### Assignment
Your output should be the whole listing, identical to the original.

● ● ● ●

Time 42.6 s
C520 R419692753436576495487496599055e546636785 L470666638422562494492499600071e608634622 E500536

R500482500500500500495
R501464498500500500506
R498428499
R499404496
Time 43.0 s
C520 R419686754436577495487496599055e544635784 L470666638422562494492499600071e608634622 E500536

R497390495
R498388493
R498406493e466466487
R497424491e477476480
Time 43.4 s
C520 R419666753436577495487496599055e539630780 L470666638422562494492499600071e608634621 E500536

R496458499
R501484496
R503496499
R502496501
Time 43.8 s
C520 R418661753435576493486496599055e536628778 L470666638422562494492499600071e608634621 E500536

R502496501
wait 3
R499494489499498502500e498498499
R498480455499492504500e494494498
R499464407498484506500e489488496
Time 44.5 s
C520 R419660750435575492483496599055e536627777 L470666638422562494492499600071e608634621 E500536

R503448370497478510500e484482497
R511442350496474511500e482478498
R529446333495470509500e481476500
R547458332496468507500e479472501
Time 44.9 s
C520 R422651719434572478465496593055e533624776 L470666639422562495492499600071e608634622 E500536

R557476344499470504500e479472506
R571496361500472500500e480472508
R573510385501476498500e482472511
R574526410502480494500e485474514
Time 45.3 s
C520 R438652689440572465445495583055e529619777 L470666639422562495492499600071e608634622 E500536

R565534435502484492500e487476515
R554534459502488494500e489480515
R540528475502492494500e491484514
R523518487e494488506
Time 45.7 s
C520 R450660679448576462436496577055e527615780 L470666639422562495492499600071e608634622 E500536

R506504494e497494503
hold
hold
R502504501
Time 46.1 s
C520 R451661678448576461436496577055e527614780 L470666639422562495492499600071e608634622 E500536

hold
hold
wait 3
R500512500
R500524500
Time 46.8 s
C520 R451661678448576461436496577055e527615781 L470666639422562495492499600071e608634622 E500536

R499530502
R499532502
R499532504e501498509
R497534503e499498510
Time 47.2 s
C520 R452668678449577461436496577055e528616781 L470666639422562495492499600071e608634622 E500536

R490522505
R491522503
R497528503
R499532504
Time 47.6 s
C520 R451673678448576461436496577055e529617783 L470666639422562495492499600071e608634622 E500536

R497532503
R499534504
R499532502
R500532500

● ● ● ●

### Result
Time 42.6 s
C520 R419692753436576495487496599055e546636785 L470666638422562494492499600071e608634622 E500536

R500482500500500500495
R501464498500500500506
R498428499
R499404496
Time 43.0 s
C520 R419686754436577495487496599055e544635784 L470666638422562494492499600071e608634622 E500536

R497390495
R498388493
R498406493e466466487
R497424491e477476480
Time 43.4 s
C520 R419666753436577495487496599055e539630780 L470666638422562494492499600071e608634621 E500536

R496458499
R501484496
R503496499
R502496501
Time 43.8 s
C520 R418661753435576493486496599055e536628778 L470666638422562494492499600071e608634621 E500536

R502496501
wait 3
R499494489499498502500e498498499
R498480455499492504500e494494498
R499464407498484506500e489488496
Time 44.5 s
C520 R419660750435575492483496599055e536627777 L470666638422562494492499600071e608634621 E500536

R503448370497478510500e484482497
R511442350496474511500e482478498
R529446333495470509500e481476500
R547458332496468507500e479472501
Time 44.9 s
C520 R422651719434572478465496593055e533624776 L470666639422562495492499600071e608634622 E500536

R557476344499470504500e479472506
R571496361500472500500e480472508
R573510385501476498500e482472511
R574526410502480494500e485474514
Time 45.3 s
C520 R438652689440572465445495583055e529619777 L470666639422562495492499600071e608634622 E500536

R565534435502484492500e487476515
R554534459502488494500e489480515
R540528475502492494500e491484514
R523518487e494488506
Time 45.7 s
C520 R450660679448576462436496577055e527615780 L470666639422562495492499600071e608634622 E500536

R506504494e497494503
hold
hold
R502504501
Time 46.1 s
C520 R451661678448576461436496577055e527614780 L470666639422562495492499600071e608634622 E500536

hold
hold
wait 3
R500512500
R500524500
Time 46.8 s
C520 R451661678448576461436496577055e527615781 L470666639422562495492499600071e608634622 E500536

R499530502
R499532502
R499532504e501498509
R497534503e499498510
Time 47.2 s
C520 R452668678449577461436496577055e528616781 L470666639422562495492499600071e608634622 E500536

R490522505
R491522503
R497528503
R499532504
Time 47.6 s
C520 R451673678448576461436496577055e529617783 L470666639422562495492499600071e608634622 E500536

R497532503
R499534504
R499532502
R500532500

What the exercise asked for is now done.